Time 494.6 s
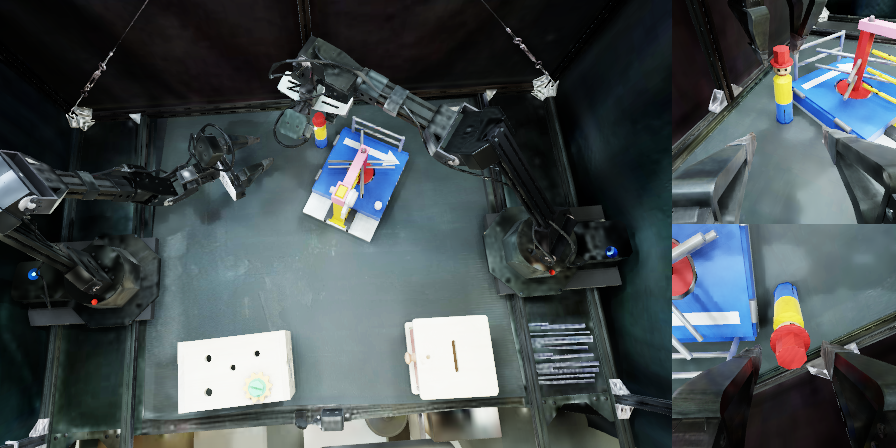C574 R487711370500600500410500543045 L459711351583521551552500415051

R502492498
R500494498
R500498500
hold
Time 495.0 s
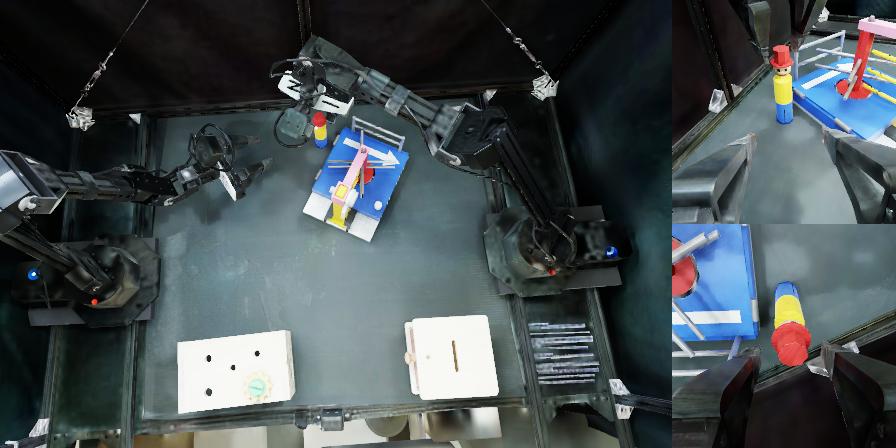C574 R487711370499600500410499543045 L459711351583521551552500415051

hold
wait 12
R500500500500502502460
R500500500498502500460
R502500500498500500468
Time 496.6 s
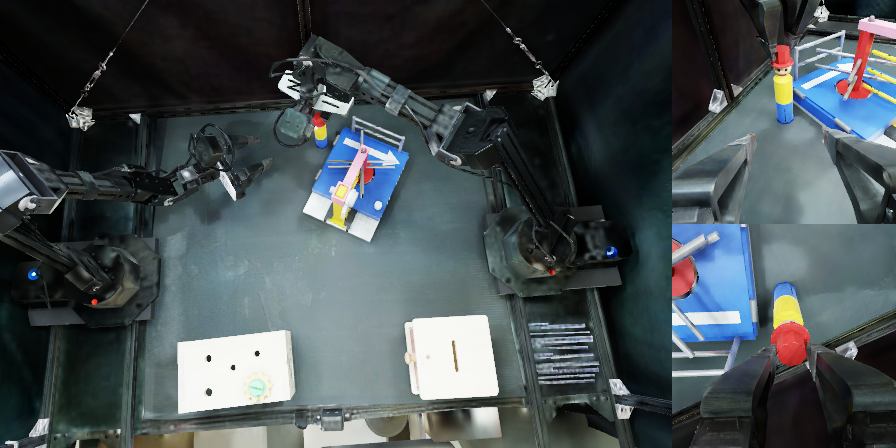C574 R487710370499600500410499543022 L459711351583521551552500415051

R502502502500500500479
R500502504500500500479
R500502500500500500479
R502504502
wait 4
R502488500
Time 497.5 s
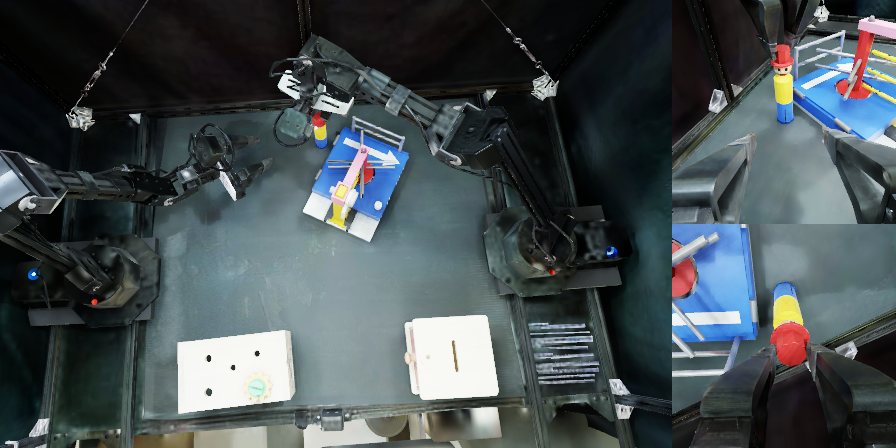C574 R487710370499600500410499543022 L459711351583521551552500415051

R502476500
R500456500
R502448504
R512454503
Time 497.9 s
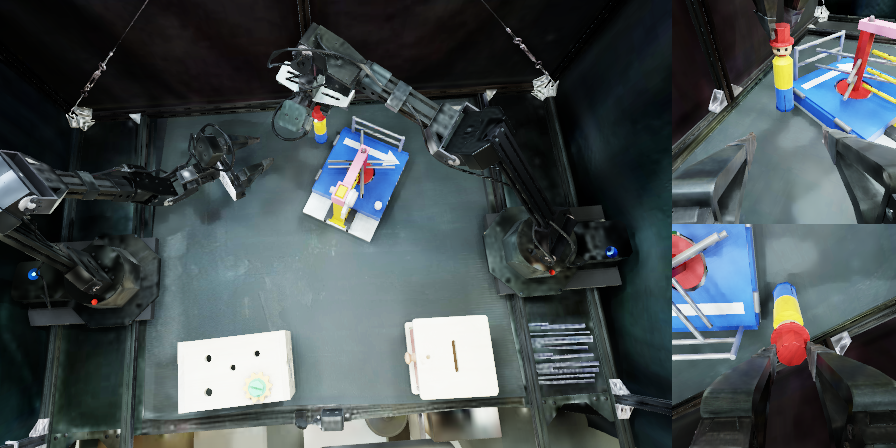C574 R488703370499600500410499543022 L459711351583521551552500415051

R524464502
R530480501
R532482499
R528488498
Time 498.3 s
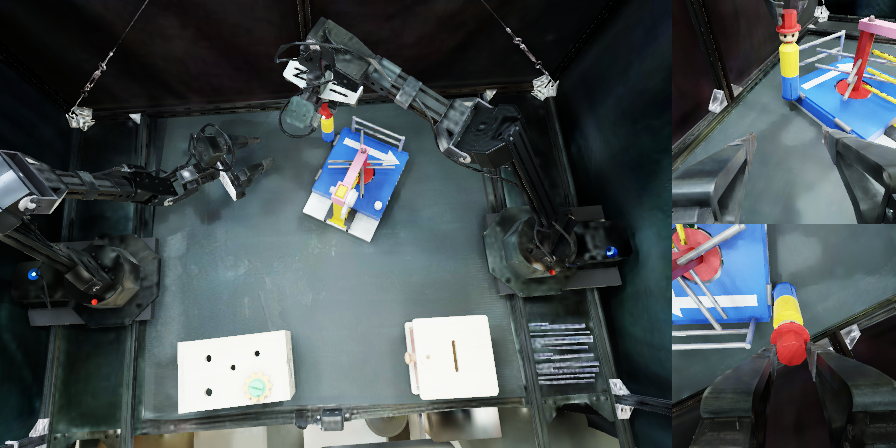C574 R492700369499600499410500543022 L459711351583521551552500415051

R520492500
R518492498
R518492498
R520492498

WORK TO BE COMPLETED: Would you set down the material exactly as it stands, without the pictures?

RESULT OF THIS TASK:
Time 494.6 s
C574 R487711370500600500410500543045 L459711351583521551552500415051

R502492498
R500494498
R500498500
hold
Time 495.0 s
C574 R487711370499600500410499543045 L459711351583521551552500415051

hold
wait 12
R500500500500502502460
R500500500498502500460
R502500500498500500468
Time 496.6 s
C574 R487710370499600500410499543022 L459711351583521551552500415051

R502502502500500500479
R500502504500500500479
R500502500500500500479
R502504502
wait 4
R502488500
Time 497.5 s
C574 R487710370499600500410499543022 L459711351583521551552500415051

R502476500
R500456500
R502448504
R512454503
Time 497.9 s
C574 R488703370499600500410499543022 L459711351583521551552500415051

R524464502
R530480501
R532482499
R528488498
Time 498.3 s
C574 R492700369499600499410500543022 L459711351583521551552500415051

R520492500
R518492498
R518492498
R520492498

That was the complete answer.